このオペラには男女合唱団による「乾杯の歌」をはじめとしてアルフレッドの「燃える心を」など、有名でテレビやコマーシャルなどででよく使われている曲がたくさんある。ビオレッタが始めから終りまでずっと舞台の上に居て、息を継ぐ暇がない。彼女の独白が多く、動きも激しい。独白やアリアは技巧的に難曲が多く、3時間余り、コロラドソプラノにとって、とても見せ場が多いが、過酷ともいえるオペラだ。マリア カラスが好んで歌った。

ビオレッタを歌ったナタリー デユッセイは、やせっぽちで小さな人だが、驚くほど豊かな声量で、気品のある美しいコロラドソプラノを歌う。彼女の「ラメンモールのルチア」を メトロポリタンオペラで見たことがあるが、いつも彼女の体当たりの演技には目を見張る。

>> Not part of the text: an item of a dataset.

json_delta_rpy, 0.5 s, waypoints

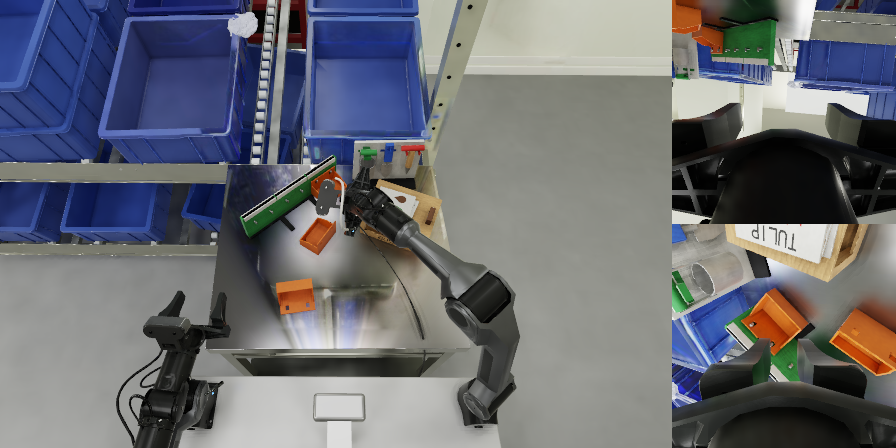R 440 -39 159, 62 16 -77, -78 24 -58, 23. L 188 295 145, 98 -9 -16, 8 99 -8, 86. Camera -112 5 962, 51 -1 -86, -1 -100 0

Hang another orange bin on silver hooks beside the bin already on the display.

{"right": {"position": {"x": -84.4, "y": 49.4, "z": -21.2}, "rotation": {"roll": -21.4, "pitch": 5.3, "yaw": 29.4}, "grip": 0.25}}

今回のビオレッタも、この人ほど役にふさわしい歌手はいないのではないかと思うほど役になりきっている。何度も失神してバタリと倒れるシーンがあるが、本当に体当たりで倒れるので 彼女の体は傷だらけではないだろうかと 本気で心配した。すごいエネルギーだ。

アルフレッドのマチュー ポレンザーニ、イタリア人らしく背が高く体も大きく見栄えが良い。芝居も上手くて、若くて世間知らずの坊ちゃんが、一人の孤独な女にのめり込んでいくのが納得できる演技だ。倒れたビオレッタを抱きしめながら 愛を切々と歌い上げながらボタボタ涙を ビオレッタの顔に落としていた。あわてて拭いていたが、失神しているはずのビオレッタは目を閉じていて、顔の上に ポタポタ涙が降ってくるのにじっとしていなければならなくて辛かっただろう。真迫力の演技だ。こんなシーンは、フイルムを見ている人にしか見えず、舞台で見ている人にはわからない。

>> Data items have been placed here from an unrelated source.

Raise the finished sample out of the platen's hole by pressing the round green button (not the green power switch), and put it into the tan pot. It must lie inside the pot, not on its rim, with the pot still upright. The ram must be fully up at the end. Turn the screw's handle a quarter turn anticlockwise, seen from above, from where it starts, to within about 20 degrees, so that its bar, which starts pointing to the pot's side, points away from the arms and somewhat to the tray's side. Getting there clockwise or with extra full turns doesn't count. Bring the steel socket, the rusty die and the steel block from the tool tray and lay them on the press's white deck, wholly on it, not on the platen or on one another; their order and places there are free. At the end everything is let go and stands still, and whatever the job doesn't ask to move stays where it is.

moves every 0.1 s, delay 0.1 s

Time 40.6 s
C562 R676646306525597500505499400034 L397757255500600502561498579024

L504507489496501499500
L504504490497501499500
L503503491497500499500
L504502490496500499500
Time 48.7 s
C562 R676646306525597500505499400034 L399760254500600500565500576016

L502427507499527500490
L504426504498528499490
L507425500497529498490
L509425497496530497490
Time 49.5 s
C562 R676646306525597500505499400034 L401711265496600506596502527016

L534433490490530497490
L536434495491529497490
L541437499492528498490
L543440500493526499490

しかし、このオペラでは何といってもアルフレッドの父親のバリトンに じっくり聴かせてくれる魅力が詰まっている。ジェルモンのバリトンがよく響きわたって、説得力をもってくれないと、どうしてこれが悲劇中の悲劇なのかわからなくなる。ビオレッタが自分の幸せを諦め犠牲になって、アルフレッドが嘆き悲しむ理由がわからなくなる。ジェルモンは、とて大切な役だ。これを歌ったドミトリ ボロストスキーは銀髪で出てきたが、本当はアルフレッドと同じくらいの年か、もっと若かったのかもしれない。バリトンなのに背が高く顔が良い。バリトンは背が低く、樽みたいな体形の人が多いから、こんなバリトンの登場がすごく嬉しい。こんな人に切々と訴えられ、懇願され、諄々と説得されたら、なんでも言う通りにしたくなる。

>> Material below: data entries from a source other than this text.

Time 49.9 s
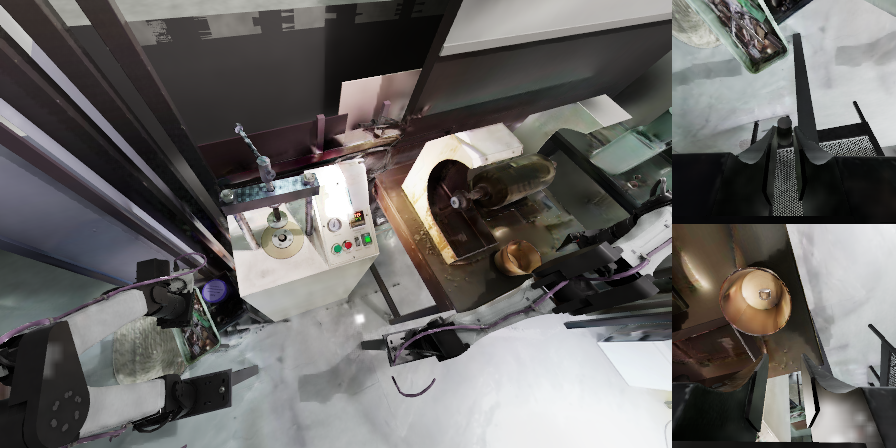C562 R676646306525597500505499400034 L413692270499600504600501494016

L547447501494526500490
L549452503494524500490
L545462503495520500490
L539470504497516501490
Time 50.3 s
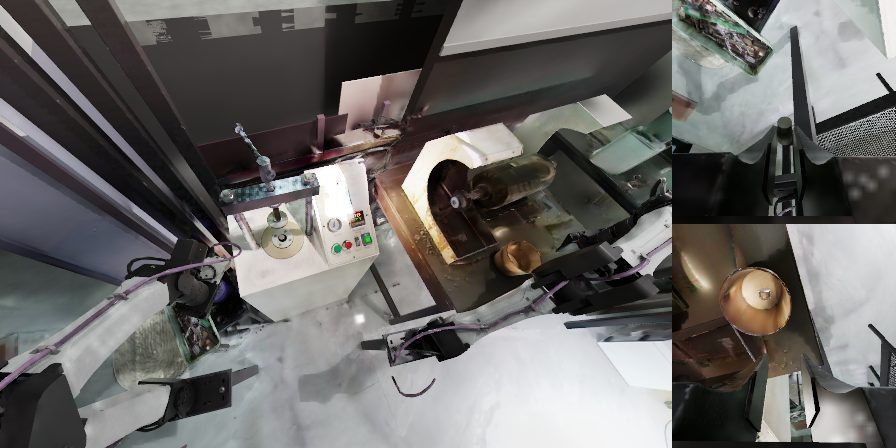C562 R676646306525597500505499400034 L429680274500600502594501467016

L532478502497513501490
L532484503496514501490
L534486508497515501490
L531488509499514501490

1853年に作曲されたこのオペラ、ヴィクトリア調の背景で屋敷も、どっしりとして華麗な舞台設定、ドレスは コルセットでウェストを絞った古典的な裾の長いドレスで出てくるのが常だったが、この舞台は現代風。全4幕で、舞台が回り舞台で 背景が変わったりせず、幕間にインターミッションが入ることもなかった。終始 簡素なひとつの舞台に 移動式の家具が出てきたり引っ込んだり 壁がドアになったり実に合理的に空間を使っていた。まず白壁で囲まれた舞台に巨大な時計がひとつ。限られた時間に生きるビオレッタの命の長さを表している。ビオレッタの衣装も、赤い短いドレスひとつだけで、着替えることもない。華やかな社交界で飲んで踊るシーンも、ダンサーも男女合唱団も みな男装して黒い背広姿だ。とても斬新な発想の舞台だ。

舞台が簡素で衣装などが単純になればなるほど 聴き手の関心は 3人の登場人物の役者ぶりと声そのものに集中する。そしてその期待が、裏切られることはなかった。3人3様の良さが合わさって 素晴らしいハーモニーを醸し出している。ソプラノの気品ある力強い声と、テノールの甘い語りかける声と、バリトンの圧倒的な説得力。まったく、よく泣かせてくれた。ビオレッタが嘆くたびに、アルフレッドが絶望するごとに泣かされた。本当に、オペラはやはり素晴らしい。